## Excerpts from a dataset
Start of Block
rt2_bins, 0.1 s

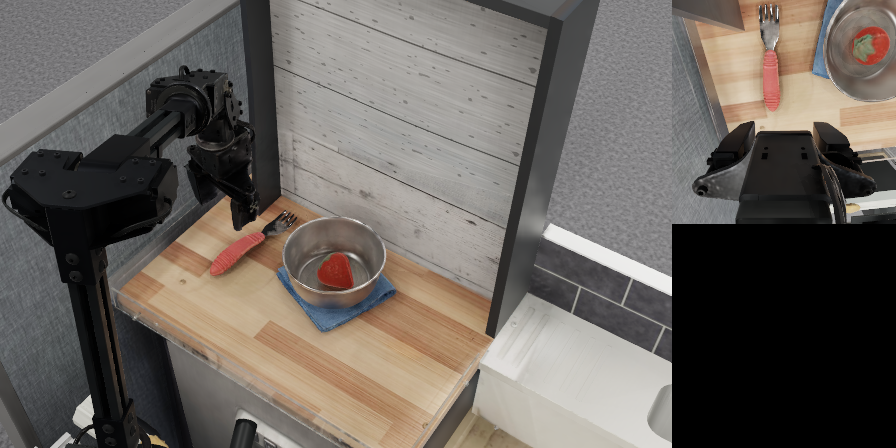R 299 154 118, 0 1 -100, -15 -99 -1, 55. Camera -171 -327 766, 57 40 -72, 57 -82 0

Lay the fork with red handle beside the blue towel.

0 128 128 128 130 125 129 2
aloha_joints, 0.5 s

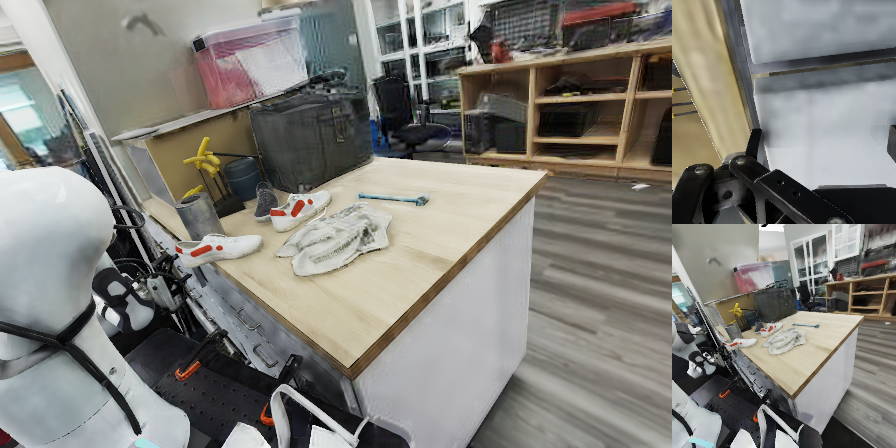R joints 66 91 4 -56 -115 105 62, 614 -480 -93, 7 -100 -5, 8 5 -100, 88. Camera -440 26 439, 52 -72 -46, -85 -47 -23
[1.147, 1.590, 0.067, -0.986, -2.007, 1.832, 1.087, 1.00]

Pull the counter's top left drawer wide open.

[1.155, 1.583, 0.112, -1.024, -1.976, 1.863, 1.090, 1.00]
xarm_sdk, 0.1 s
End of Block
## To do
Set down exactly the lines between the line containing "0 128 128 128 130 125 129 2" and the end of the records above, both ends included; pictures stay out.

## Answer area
0 128 128 128 130 125 129 2
aloha_joints, 0.5 s

R joints 66 91 4 -56 -115 105 62, 614 -480 -93, 7 -100 -5, 8 5 -100, 88. Camera -440 26 439, 52 -72 -46, -85 -47 -23
[1.147, 1.590, 0.067, -0.986, -2.007, 1.832, 1.087, 1.00]

Pull the counter's top left drawer wide open.

[1.155, 1.583, 0.112, -1.024, -1.976, 1.863, 1.090, 1.00]
xarm_sdk, 0.1 s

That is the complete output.